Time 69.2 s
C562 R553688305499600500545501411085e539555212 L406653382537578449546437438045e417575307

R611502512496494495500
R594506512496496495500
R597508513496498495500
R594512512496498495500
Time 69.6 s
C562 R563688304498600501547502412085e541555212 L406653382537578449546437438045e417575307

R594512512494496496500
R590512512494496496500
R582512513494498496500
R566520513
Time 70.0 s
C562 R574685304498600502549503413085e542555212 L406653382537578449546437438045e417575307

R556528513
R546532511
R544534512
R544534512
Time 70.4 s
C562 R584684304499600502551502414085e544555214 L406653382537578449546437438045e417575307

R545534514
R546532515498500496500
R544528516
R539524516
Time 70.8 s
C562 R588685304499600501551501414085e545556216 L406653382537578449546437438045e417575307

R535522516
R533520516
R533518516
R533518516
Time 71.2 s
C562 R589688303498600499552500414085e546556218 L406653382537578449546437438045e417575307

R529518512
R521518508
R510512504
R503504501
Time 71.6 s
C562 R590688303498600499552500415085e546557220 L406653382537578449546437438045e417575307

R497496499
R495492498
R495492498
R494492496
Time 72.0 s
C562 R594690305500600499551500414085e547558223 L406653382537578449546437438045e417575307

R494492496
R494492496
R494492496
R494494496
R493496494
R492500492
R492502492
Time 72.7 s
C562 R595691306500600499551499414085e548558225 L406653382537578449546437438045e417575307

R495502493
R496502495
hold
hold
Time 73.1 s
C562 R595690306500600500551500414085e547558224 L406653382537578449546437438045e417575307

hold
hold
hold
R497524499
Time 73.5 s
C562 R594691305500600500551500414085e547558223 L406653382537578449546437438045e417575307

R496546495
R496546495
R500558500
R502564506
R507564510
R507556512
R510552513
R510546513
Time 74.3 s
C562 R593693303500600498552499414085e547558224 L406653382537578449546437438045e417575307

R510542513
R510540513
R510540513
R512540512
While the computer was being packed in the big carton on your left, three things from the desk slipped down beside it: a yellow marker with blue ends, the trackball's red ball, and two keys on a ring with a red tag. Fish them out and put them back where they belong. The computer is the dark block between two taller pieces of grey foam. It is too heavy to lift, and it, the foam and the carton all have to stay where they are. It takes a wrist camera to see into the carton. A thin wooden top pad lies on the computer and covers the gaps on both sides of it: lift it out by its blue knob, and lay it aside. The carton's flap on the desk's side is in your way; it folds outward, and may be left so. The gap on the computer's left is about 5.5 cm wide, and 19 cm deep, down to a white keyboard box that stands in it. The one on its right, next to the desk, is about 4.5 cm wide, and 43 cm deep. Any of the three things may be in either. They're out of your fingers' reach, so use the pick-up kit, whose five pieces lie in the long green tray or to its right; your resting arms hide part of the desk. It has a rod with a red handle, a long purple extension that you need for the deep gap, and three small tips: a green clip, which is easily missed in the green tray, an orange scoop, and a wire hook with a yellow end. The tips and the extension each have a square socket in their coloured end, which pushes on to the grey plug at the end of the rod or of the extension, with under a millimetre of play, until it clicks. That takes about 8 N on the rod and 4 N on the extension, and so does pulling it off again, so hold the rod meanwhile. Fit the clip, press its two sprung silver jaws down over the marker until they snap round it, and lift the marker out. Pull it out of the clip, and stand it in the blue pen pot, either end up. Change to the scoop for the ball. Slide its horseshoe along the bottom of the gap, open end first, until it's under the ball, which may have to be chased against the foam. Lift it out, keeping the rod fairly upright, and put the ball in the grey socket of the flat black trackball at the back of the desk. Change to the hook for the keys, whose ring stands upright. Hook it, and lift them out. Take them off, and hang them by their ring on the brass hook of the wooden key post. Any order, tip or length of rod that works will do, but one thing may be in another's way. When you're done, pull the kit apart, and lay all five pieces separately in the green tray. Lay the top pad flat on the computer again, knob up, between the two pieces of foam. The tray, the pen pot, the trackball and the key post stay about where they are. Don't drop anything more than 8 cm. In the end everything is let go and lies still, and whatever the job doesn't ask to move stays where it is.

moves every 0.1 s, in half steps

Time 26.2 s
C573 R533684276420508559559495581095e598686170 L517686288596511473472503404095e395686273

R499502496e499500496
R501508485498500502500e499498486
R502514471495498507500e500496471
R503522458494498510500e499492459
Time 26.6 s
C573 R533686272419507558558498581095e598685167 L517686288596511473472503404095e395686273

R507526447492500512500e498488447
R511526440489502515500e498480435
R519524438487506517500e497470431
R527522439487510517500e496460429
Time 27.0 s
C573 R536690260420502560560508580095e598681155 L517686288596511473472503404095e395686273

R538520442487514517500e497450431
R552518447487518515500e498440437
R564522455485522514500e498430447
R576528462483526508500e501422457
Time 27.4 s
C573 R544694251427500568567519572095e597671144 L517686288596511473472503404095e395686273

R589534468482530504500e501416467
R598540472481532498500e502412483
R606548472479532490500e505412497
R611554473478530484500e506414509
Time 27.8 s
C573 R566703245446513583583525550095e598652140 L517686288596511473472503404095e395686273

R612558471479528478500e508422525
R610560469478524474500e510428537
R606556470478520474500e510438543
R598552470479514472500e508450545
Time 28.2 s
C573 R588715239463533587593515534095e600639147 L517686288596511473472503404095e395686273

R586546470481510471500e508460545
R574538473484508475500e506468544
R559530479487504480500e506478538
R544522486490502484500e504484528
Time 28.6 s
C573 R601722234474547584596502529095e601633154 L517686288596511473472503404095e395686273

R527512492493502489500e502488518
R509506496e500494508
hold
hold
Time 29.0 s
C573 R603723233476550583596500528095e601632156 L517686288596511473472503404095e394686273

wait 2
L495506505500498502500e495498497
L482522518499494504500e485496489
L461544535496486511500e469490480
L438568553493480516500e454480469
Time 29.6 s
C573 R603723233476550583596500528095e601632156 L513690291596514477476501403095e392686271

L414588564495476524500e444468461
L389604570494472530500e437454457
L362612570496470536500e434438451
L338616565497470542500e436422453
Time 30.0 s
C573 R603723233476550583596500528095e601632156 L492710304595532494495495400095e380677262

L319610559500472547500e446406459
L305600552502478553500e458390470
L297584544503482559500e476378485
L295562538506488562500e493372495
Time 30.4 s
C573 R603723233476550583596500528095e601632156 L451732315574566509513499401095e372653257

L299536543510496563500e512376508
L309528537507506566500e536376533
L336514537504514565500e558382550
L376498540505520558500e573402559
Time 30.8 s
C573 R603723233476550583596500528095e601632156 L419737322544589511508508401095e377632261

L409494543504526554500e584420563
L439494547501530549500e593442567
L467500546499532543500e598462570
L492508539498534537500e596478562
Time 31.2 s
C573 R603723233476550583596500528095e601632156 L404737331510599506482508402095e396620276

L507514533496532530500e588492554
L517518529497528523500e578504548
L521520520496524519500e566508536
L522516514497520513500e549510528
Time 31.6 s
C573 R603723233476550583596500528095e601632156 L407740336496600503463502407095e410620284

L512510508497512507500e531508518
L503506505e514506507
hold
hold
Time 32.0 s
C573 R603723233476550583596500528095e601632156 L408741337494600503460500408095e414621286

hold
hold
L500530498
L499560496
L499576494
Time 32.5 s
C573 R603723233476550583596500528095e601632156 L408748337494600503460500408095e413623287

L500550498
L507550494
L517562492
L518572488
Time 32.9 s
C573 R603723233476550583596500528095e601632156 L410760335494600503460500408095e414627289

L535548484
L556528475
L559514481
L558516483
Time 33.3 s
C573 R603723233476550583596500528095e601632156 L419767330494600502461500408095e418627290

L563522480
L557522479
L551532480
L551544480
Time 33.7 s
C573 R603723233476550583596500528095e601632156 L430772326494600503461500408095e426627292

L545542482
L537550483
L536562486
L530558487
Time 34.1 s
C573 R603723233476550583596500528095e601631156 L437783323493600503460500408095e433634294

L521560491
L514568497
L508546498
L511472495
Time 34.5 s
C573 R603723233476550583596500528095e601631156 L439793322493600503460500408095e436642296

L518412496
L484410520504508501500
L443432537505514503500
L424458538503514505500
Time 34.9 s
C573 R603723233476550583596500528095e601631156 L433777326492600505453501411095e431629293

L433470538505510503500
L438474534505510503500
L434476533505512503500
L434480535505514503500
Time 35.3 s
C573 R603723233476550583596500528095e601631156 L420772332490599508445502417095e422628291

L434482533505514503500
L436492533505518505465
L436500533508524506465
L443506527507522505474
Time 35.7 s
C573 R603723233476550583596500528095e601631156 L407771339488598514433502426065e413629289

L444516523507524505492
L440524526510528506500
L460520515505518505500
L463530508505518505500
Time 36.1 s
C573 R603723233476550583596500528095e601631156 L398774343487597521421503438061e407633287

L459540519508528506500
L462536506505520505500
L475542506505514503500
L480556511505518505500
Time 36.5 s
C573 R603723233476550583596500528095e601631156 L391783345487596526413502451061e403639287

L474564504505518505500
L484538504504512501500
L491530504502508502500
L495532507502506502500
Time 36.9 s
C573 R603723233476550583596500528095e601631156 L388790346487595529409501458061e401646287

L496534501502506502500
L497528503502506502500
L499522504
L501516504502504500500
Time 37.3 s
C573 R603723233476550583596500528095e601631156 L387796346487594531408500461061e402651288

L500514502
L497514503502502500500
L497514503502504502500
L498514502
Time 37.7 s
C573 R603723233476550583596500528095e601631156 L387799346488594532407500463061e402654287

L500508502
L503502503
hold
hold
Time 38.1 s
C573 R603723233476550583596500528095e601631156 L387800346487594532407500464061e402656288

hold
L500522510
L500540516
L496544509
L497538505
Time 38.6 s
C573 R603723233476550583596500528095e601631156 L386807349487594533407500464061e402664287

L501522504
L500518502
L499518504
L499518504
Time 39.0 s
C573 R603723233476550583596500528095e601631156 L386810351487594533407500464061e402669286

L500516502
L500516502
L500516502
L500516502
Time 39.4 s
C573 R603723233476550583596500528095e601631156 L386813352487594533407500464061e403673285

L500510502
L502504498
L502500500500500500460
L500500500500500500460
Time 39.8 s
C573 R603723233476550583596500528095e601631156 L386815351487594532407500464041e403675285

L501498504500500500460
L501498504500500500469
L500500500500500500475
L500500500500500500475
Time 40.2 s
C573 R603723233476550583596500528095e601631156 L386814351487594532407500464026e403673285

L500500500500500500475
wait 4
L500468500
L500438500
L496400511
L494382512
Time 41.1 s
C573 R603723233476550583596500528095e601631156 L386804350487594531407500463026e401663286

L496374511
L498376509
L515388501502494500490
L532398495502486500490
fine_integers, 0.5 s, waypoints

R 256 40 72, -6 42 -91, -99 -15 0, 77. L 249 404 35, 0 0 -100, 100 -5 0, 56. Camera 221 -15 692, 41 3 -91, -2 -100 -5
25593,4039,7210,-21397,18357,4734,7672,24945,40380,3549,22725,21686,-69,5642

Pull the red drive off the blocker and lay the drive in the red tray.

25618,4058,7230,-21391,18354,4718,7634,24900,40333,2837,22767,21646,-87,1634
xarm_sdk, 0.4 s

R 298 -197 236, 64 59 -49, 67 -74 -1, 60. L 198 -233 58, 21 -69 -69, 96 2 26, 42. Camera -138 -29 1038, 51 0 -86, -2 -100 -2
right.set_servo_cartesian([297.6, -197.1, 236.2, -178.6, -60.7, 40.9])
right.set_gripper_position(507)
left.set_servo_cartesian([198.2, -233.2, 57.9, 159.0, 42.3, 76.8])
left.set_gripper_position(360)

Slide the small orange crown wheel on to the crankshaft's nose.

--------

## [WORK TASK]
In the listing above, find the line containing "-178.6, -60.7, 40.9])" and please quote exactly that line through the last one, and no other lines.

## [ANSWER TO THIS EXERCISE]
right.set_servo_cartesian([297.6, -197.1, 236.2, -178.6, -60.7, 40.9])
right.set_gripper_position(507)
left.set_servo_cartesian([198.2, -233.2, 57.9, 159.0, 42.3, 76.8])
left.set_gripper_position(360)

Slide the small orange crown wheel on to the crankshaft's nose.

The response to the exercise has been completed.